So pause the video, work out resultant forces, and then restart once you've got the answers.

Okay, welcome back.

Let's have a look at those resultant forces.

So in the first example, we've got 15 newtons backwards and 30 newtons forwards, so the resultant force there is 30 newtons minus 15 newtons, giving us a resultant of 15 newtons, and the direction is forwards because that's the direction of the largest force.

So it should have been like this.

Well done if you've got that.

The second answer, we've got 30 newtons backwards force and a 45 newtons forwards force.

So we subtract the smaller number from the larger number, giving us a resultant of 15 newtons forwards again.

The third scenario, I've got 45 newtons backwards and 45 newtons forwards.

If I subtract those two, I get a resultant of zero.

So there's no resultant force in that one.

And the final scenario, I've got 45 newtons backwards and 15 forwards, subtracting those gives an answer of 30 newtons, and it's backwards because that's the direction of the largest force.

Well done if you got all four of those right.

Okay, we're gonna move on to the second part of the lesson now, and that's all about how forces cause changes in speed.

So let's get going.

You might remember from your previous studies that resultant forces can cause changes in the shape of an object, but they can also cause changes in the speed of an object.

You can have a resultant force making an object speed up, so the speed is increasing in that situation.

So you might be in a car, you press the accelerator, and your car speeds up.

Resultant forces can also cause things to slow down.

So again, if you're in that car, you might press the brake, and that will produce a force on the road, and that resultant force will help cause the speeds to decrease, so you'll slow down.

Both of those things are called acceleration in physics, and acceleration is a change in speed, speeding up or slowing down.

You might also hear the word deceleration used to describe a change in speed where the speed is getting lower.

But I'm gonna stick with acceleration for describing all changes in speed.

The direction of any acceleration will depend on the direction of the resultant force.

An object will always accelerate in the direction of the resultant force.

So we've got three possible scenarios.

We've got the first one, a resultant force that's in the direction of travel.

So if you're in a car and you're travelling along forwards and there's a resultant force that's forwards, what will happen is, you'll speed up, so the movement and the force from the same direction, and that causes you to speed up.

The second scenario, the resultant force is in the opposite direction to travel.

So you're moving along, and there's a backwards force acting on you.

So you've got the movement and the force in opposite directions, and that'll cause you to slow down.

And the third possibility is there's no resultant force at all.

And in that case, there's no change in speed forwards or backwards, so you are actually gonna stay moving at the same speed.

So just to show that in a bit more detail.

When the resultant force is in the same direction, you get an object that's speeding up.

So I've got a box here, and then let's pretend that box is moving to the right.

I'm gonna put a force on it, that's also acting to the right.

So a resultant force acting in that direction.

As I've said, what's gonna happen is that box is going to speed up, it's gonna increase its speed.

So we've got a little animation to show that.

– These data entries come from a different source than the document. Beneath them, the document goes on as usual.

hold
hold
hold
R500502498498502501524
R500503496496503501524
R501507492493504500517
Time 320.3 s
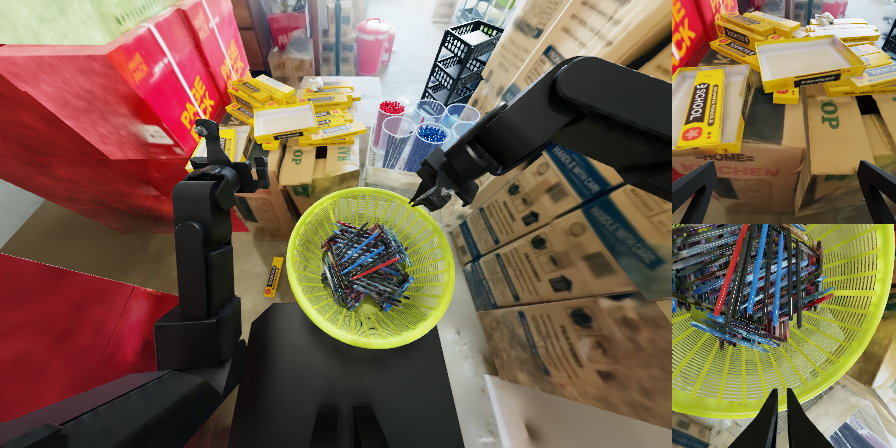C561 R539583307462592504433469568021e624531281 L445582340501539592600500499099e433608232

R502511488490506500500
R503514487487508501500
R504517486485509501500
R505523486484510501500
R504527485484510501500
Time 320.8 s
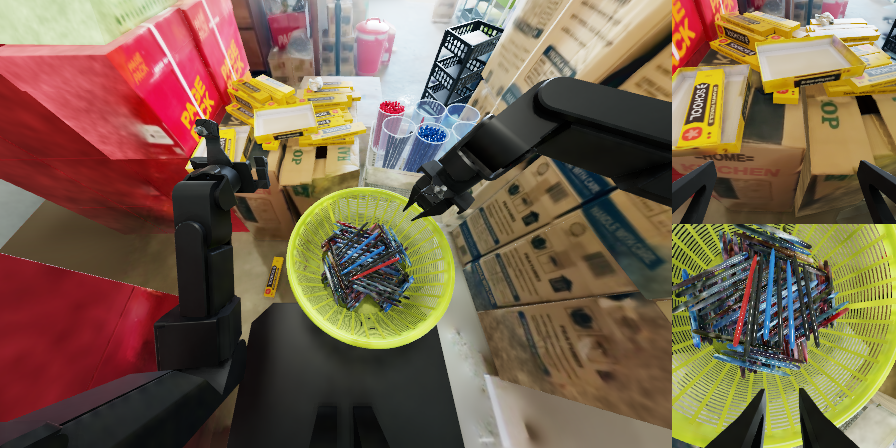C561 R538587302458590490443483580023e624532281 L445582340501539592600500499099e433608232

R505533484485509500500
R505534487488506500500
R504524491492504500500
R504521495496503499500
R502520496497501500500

If I push, that box gets faster and faster and faster, and it continues to get faster the longer I push it.

As long as there's a force acting on it, it's gonna speed up.

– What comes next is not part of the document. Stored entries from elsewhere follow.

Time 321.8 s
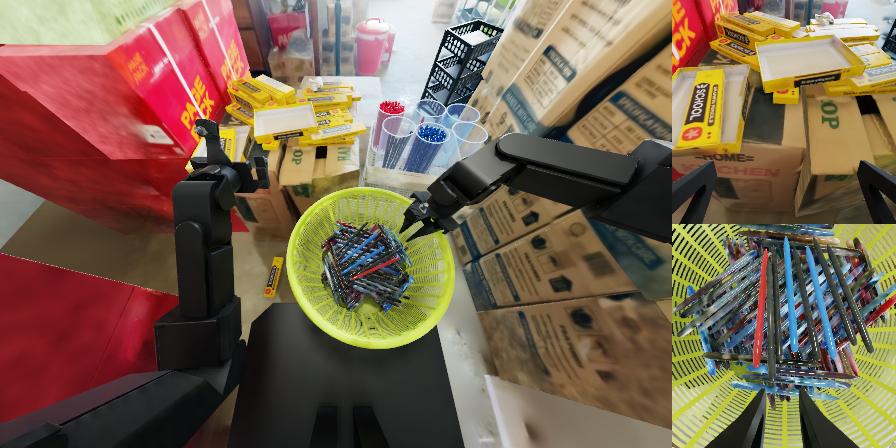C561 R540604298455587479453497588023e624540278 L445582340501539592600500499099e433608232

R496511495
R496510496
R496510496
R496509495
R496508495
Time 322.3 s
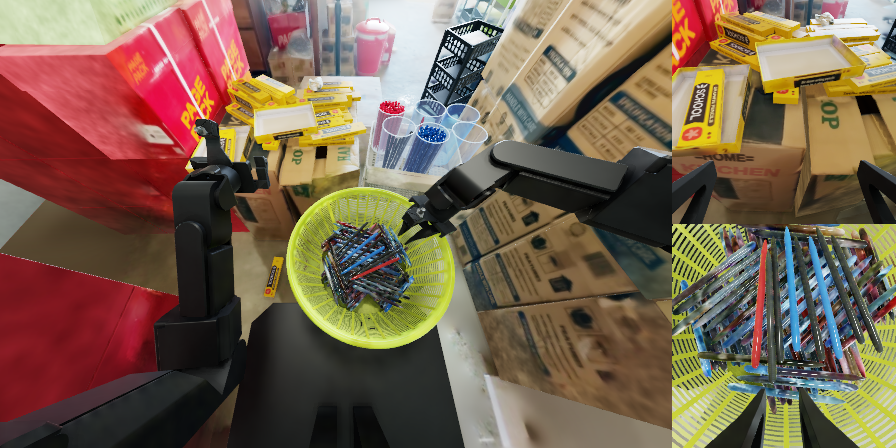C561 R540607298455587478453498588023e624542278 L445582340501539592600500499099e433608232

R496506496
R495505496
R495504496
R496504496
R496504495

The animation loops a bit there, but you can see the idea with a little speedometer there.

He continues to push, and the object gets faster and faster and faster.

So that's what happens if you've got a force in the same direction.

I'm sorry, a resultant force in the same direction the object's moving.

A quick check to see if you understood that.

I'd like you to decide what will happen to that box.

I've got a box moving to the left, and I've got a resultant force acting to the left.

I've got four possibilities.

It'll move at constant speed, it'll slow down, it'll speed up to the left, or it'll start moving to the right.

So I'd like you to pause the video, make your selection, and restart.

Okay, welcome back.

So what you should have seen is that that box will speed up to the left, the box is moving left, and there's a resultant force to the left, so it's going to start going towards the left faster and faster and faster.

So well done if you've got that.

The next situation is if you've got a resultant force that's in the opposite direction to the direction that you're actually moving.

So I've got a situation, something like this.

I've got a box moving to the right here, and I've got a resultant force that's towards the left.

So the movement and the force are in opposite directions, and what will happen in that scenario is the object will slow down, the speed will reduce.

So I've got a little animation of that here as well.

So we've got a box that starts off moving very quickly, but the frictional force is in the direction opposite to the movement.

So gradually, the object slows down, and eventually, it'll come to a stop.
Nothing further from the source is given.